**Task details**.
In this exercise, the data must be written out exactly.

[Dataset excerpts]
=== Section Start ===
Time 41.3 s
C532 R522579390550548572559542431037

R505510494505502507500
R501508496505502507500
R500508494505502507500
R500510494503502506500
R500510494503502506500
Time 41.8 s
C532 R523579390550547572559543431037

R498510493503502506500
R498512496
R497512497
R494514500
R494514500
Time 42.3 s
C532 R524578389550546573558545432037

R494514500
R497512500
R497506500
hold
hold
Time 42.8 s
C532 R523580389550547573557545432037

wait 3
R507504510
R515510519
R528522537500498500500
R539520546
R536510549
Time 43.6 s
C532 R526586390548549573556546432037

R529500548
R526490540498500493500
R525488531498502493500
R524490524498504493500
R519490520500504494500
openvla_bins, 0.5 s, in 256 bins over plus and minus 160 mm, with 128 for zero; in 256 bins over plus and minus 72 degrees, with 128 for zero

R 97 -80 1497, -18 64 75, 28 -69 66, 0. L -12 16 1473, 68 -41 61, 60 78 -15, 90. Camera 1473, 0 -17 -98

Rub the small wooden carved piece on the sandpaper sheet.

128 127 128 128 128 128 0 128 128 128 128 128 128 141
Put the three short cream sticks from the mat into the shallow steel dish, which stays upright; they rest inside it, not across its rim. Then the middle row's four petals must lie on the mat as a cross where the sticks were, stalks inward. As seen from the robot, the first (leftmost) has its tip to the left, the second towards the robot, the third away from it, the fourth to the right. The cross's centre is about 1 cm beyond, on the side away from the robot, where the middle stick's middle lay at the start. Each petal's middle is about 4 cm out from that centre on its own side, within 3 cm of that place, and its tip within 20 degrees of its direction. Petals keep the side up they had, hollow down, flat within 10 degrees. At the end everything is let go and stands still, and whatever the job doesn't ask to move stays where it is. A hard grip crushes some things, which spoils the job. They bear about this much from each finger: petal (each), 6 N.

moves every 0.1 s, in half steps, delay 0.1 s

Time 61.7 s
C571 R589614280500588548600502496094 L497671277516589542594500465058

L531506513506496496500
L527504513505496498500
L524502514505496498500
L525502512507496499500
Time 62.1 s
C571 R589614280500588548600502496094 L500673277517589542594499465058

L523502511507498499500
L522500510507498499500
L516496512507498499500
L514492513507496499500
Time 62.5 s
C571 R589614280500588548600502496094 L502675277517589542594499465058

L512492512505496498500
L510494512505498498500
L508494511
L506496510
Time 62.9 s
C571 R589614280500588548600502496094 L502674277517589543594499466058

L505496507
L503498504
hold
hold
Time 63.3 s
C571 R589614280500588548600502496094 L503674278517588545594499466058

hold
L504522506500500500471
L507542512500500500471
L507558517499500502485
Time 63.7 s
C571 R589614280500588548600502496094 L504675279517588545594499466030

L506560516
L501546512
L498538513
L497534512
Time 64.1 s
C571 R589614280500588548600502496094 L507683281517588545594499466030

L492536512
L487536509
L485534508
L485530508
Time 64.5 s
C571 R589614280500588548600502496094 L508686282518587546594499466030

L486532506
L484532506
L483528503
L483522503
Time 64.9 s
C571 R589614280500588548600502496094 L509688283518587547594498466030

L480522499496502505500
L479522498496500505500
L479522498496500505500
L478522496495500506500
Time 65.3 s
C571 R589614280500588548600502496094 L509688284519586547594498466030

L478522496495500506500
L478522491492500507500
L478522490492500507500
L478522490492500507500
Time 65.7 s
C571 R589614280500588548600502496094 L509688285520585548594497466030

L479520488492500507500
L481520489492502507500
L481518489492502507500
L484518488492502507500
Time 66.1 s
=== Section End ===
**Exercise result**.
Time 41.3 s
C532 R522579390550548572559542431037

R505510494505502507500
R501508496505502507500
R500508494505502507500
R500510494503502506500
R500510494503502506500
Time 41.8 s
C532 R523579390550547572559543431037

R498510493503502506500
R498512496
R497512497
R494514500
R494514500
Time 42.3 s
C532 R524578389550546573558545432037

R494514500
R497512500
R497506500
hold
hold
Time 42.8 s
C532 R523580389550547573557545432037

wait 3
R507504510
R515510519
R528522537500498500500
R539520546
R536510549
Time 43.6 s
C532 R526586390548549573556546432037

R529500548
R526490540498500493500
R525488531498502493500
R524490524498504493500
R519490520500504494500
openvla_bins, 0.5 s, in 256 bins over plus and minus 160 mm, with 128 for zero; in 256 bins over plus and minus 72 degrees, with 128 for zero

R 97 -80 1497, -18 64 75, 28 -69 66, 0. L -12 16 1473, 68 -41 61, 60 78 -15, 90. Camera 1473, 0 -17 -98

Rub the small wooden carved piece on the sandpaper sheet.

128 127 128 128 128 128 0 128 128 128 128 128 128 141
Put the three short cream sticks from the mat into the shallow steel dish, which stays upright; they rest inside it, not across its rim. Then the middle row's four petals must lie on the mat as a cross where the sticks were, stalks inward. As seen from the robot, the first (leftmost) has its tip to the left, the second towards the robot, the third away from it, the fourth to the right. The cross's centre is about 1 cm beyond, on the side away from the robot, where the middle stick's middle lay at the start. Each petal's middle is about 4 cm out from that centre on its own side, within 3 cm of that place, and its tip within 20 degrees of its direction. Petals keep the side up they had, hollow down, flat within 10 degrees. At the end everything is let go and stands still, and whatever the job doesn't ask to move stays where it is. A hard grip crushes some things, which spoils the job. They bear about this much from each finger: petal (each), 6 N.

moves every 0.1 s, in half steps, delay 0.1 s

Time 61.7 s
C571 R589614280500588548600502496094 L497671277516589542594500465058

L531506513506496496500
L527504513505496498500
L524502514505496498500
L525502512507496499500
Time 62.1 s
C571 R589614280500588548600502496094 L500673277517589542594499465058

L523502511507498499500
L522500510507498499500
L516496512507498499500
L514492513507496499500
Time 62.5 s
C571 R589614280500588548600502496094 L502675277517589542594499465058

L512492512505496498500
L510494512505498498500
L508494511
L506496510
Time 62.9 s
C571 R589614280500588548600502496094 L502674277517589543594499466058

L505496507
L503498504
hold
hold
Time 63.3 s
C571 R589614280500588548600502496094 L503674278517588545594499466058

hold
L504522506500500500471
L507542512500500500471
L507558517499500502485
Time 63.7 s
C571 R589614280500588548600502496094 L504675279517588545594499466030

L506560516
L501546512
L498538513
L497534512
Time 64.1 s
C571 R589614280500588548600502496094 L507683281517588545594499466030

L492536512
L487536509
L485534508
L485530508
Time 64.5 s
C571 R589614280500588548600502496094 L508686282518587546594499466030

L486532506
L484532506
L483528503
L483522503
Time 64.9 s
C571 R589614280500588548600502496094 L509688283518587547594498466030

L480522499496502505500
L479522498496500505500
L479522498496500505500
L478522496495500506500
Time 65.3 s
C571 R589614280500588548600502496094 L509688284519586547594498466030

L478522496495500506500
L478522491492500507500
L478522490492500507500
L478522490492500507500
Time 65.7 s
C571 R589614280500588548600502496094 L509688285520585548594497466030

L479520488492500507500
L481520489492502507500
L481518489492502507500
L484518488492502507500
Time 66.1 s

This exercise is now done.